When I returned to Stockholm, I asked Hans Wigzell, President of the Karolinska Institutet, and Lennart Nilsson to invite RIT to make a Big Shot of The Royal Palace in Stockholm. To make a Big Shot of The Royal Palace, we had to get the permission of Sweden’s King Carl XVI Gustav, which took some time. He finally gave us his enthusiastic support. He is a very dedicated amateur photographer and thought it was an unusual and interesting idea. I did not realize how much work there is in planning a Big Shot and the number of people in media – TV, radio & press – that need to be constantly updated. I also needed to keep many of the King’s key staff at The Royal Palace updated with all the things we had to be completed before the Big Shot could be a reality. During the preparations and during our reconnaissance trips required to find the best view, we selected a small balcony located in a 200+ year-old, 5-story apartment building located across from the Palace. The owner of the apartment was an old lady and she became a little overwhelmed when the whole Big Shot team knocked at her door and tried to explain what we wanted to do. We turned on all of our charm and she agreed to allow us access to her balcony.
The three-day conference was a great success with participants visiting from all over the world. The Big Shot event was an exciting addition to the program for everybody and for Bill, Dawn and Michael, it was the first Big Shot abroad. We were also uncertain about how many citizens from Stockholm would show up to participate. We were confident that the participants from the conference would attend but how many others remained at concern.

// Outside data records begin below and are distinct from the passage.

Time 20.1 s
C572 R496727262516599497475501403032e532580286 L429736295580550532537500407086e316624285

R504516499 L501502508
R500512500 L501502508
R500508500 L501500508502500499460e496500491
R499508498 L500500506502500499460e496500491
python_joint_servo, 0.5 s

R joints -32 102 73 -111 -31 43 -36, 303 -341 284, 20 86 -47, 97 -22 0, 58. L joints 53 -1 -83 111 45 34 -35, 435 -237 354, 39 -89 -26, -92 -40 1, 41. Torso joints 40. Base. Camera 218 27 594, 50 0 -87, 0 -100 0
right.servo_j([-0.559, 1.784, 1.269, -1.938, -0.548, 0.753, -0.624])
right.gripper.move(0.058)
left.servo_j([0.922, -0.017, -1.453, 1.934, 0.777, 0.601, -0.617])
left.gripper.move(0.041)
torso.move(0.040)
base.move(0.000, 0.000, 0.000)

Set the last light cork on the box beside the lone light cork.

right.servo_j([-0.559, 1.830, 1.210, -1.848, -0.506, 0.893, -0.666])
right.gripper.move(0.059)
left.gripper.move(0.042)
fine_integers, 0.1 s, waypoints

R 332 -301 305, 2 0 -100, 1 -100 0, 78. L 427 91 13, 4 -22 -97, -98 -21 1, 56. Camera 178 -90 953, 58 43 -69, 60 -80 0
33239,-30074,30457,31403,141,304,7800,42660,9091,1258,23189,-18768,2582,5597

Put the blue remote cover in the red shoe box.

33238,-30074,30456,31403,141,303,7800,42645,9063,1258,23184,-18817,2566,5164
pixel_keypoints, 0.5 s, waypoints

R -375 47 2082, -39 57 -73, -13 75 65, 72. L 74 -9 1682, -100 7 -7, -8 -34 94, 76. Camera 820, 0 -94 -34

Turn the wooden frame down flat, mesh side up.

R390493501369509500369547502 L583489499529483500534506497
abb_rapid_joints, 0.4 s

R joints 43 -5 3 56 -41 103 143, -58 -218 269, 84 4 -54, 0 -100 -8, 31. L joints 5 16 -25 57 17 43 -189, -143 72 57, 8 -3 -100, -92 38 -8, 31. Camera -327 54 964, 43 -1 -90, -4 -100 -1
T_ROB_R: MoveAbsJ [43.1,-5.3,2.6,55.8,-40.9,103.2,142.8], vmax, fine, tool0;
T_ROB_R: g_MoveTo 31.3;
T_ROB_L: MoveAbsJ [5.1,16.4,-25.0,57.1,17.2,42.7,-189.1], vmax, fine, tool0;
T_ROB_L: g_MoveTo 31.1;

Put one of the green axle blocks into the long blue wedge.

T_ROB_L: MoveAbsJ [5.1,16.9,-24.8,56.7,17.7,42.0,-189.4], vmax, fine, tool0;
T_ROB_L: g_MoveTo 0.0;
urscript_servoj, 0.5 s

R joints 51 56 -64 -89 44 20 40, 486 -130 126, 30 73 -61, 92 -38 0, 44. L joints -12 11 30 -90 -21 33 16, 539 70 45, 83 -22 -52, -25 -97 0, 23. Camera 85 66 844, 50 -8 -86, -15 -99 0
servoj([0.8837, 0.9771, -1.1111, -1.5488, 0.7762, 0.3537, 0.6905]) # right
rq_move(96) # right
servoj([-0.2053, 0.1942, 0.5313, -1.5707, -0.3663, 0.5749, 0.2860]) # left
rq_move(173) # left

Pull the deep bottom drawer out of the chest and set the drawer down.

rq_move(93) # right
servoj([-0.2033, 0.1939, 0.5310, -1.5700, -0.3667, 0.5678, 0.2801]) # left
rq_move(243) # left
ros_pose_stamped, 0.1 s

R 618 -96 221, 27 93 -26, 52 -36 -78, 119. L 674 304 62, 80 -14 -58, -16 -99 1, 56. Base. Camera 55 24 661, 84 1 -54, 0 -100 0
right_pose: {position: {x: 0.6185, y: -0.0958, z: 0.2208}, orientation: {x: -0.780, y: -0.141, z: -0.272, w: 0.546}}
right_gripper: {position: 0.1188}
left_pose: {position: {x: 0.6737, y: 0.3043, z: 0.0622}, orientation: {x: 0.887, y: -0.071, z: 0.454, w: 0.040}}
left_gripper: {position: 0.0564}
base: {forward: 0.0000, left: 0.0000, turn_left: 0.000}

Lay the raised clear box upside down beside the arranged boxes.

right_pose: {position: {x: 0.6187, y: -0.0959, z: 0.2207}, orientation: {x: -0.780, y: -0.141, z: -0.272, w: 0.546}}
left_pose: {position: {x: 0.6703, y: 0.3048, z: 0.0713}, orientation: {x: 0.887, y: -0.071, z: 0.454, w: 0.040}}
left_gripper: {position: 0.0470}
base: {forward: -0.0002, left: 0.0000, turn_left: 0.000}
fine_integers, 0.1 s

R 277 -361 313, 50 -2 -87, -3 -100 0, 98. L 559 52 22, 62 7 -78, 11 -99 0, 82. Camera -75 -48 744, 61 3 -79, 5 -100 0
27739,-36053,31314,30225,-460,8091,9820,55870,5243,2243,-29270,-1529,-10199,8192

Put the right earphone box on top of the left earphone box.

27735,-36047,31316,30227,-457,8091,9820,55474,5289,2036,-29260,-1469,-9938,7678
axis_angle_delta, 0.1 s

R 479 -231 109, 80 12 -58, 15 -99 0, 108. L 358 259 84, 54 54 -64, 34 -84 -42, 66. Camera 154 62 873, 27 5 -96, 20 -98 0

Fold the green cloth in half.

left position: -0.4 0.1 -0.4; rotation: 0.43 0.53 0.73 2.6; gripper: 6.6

On October 9, 2003, we all had a moment when it started to rain but in the end we had good luck. Just before the time of assembly, it stopped raining and 350 – 400 people enthusiastic people arrived with lights in hand. The wet paving stones were glistening like diamonds on the ground. In the end, the rain added an extra touch to the image. We got of a lot of attention and publicity in press, radio and TV the days before, during, and following the Big Shot. There were also many discussions amongst the photographer associations and various websites dedicated to photography in Stockholm. Interestingly, the most important outcome for me personally was that I was now a member of the “Secrets of the Big Shot Club”.
The King, Carl XVI Gustav was so very proud of the Big Shot image he asked for permission and used the photograph on his annual 2003 and 2004 Christmas & New Year’s cards. Then President Simone and the Big Shot team RIT each received a personally signed card. Another surprise was that, the King was very fond and impressed with the photograph and it became an important reason for him to construct an outside lighting system for the Royal Palace in 2008.
Sweden is not so far from Croatia and when I learned about RIT’s plans to make a Big Shot in Dubrovnik, I jumped at my chance to really be a Big Shot groupie. We had lovely weather and I met a whole bunch of nice RIT, U.S. and Croatian students and teachers. I was running around everywhere with my camera trying to document the whole event. You can see many of the pictures on the RIT Big Shot website and they were also used in several newsletters. On the Big Day, I got selected by the crew( Bill, Dawn and Michael) to be a group leader for a large and important section of the back wall. I have come to learn that the Big Shot event is like a big circus performance with a lot of adrenaline and happiness before you can see the final result. The photograph of the Pile Gate was excellent and I went home to Sweden as a real Big Shot groupie.
This essay was written in 2008 as part of the Big Shot Picture Book.